Iván Duque afronta su primera huelga nacional en Colombia
El presidente Iván Duque medirá este jueves la
fuerza de sus políticas cuando sindicatos, estudiantes, indígenas y opositores
protagonicen una gran marcha en Colombia en contra de su gobierno, que luce
debilitado tras año y medio en el poder. Con un abanico diverso de
reivindicaciones y reclamos, los manifestantes colombianos se unen a la ola de
descontento social, sin denominador común, que ha sacudido a Ecuador, Chile y
Bolivia.
"La protesta social pacífica es un derecho
constitucional, el cual garantizamos, pero seremos implacables con los actos de
vandalismo", dijo el mandatario a la radio Candela. En calles del centro
de Bogotá se observaban desde el martes decenas de militares que fueron
desplegados por solicitud de la alcaldía, según el ministro de Defensa, Carlos
Holmes Trujillo.
"Lo que se está haciendo es (...) garantizar
que quien quiera manifestarse pacíficamente pueda hacerlo y para responder, si
hay actos de violencia, de conformidad con la Constitución", aseguró
Trujillo a Blu Radio. La policía capitalina informó de una treintena de
allanamientos que derivaron en la captura de dos personas con explosivos
señaladas de provocar violencia en protestas anteriores.
Y, en un acto inusual, la autoridad migratoria
ordenó el cierre de las fronteras con Ecuador, Perú, Brasil y Venezuela hasta
el viernes para evitar que extranjeros ingresen a alterar "el orden
público y la seguridad". En las últimas semanas el gobierno ha expulsado a
24 venezolanos señalados de querer infiltrar la protesta. Duque secunda a
Estados Unidos en sus esfuerzos por sacar a Nicolás Maduro del poder en
Venezuela.
Las razones
de las protestas
Con su popularidad en rojo, el llamado paro
nacional medirá el pulso de Duque, incapaz de consolidar mayorías en el
Congreso y cuyo partido, el derechista Centro Democrático, encajó reveses en
las elecciones locales de octubre. La gran huelga fue convocada desde octubre
por el Comando Nacional Unitario, que reúne a las principales centrales
obreras, ante supuestas reformas gubernamentales para flexibilizar el mercado
laboral y cambiar el sistema de pensiones.

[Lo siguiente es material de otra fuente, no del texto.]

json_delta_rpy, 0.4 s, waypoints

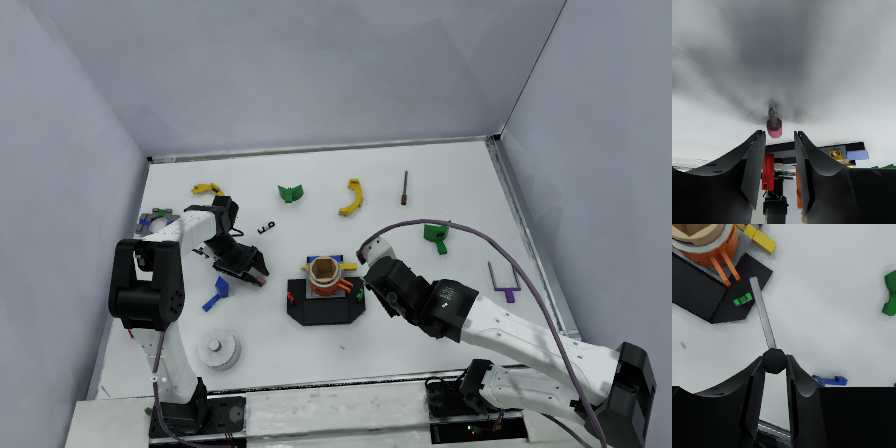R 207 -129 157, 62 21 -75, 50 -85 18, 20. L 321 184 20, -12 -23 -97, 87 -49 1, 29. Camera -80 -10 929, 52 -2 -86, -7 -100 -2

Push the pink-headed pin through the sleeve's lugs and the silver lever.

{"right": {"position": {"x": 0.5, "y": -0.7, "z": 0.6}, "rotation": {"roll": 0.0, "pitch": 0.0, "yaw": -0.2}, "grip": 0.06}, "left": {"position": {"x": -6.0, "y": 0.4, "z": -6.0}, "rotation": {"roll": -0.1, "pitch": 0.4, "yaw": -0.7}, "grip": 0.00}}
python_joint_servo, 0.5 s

Duque niega que vaya a presentar proyectos
legislativos con esos fines, aunque los ministros de Trabajo y Hacienda se han
mostrado favorables a ese tipo de iniciativas. La "protesta no tiene otra
intencionalidad que presionar al gobierno (...) para que se les dé respuesta a
los problemas de la clase trabajadora", dijo a AFP Julio Roberto Gómez,
presidente de la Confederación General del Trabajo.
A las centrales obreras, que tienen un poder de
convocatoria menor al de otras de la región, se unieron universitarios que
reclaman más recursos para la educación pública e indígenas que exigen
protección tras la muerte de decenas de ellos en el conflictivo departamento
del Cauca (suroeste). Se suman artistas, organizaciones sociales y
colectividades de oposición, como FARC, el partido surgido del pacto de paz y
que condena el asesinato de 170 excombatientes que se plegaron al acuerdo.
Los movimientos de protesta hacen énfasis en su
repudio a la violencia contra líderes sociales, que deja medio millar de
muertos desde el 1 de enero de 2016, según el ombudsman. Duque considera que
tras la protesta hay una campaña para desatar la ira entre los colombianos:
"Toda la sociedad tiene que rechazar (...) la violencia de quienes muchas
veces quieren pescar en río revuelto".
El partido de gobierno, liderado por el
expresidente y senador Álvaro Uribe, asegura que las movilizaciones responden a
una "estrategia del Foro de Sao Paulo", que agrupa a organizaciones
de izquierda, para "desestabilizar" la democracia en la región.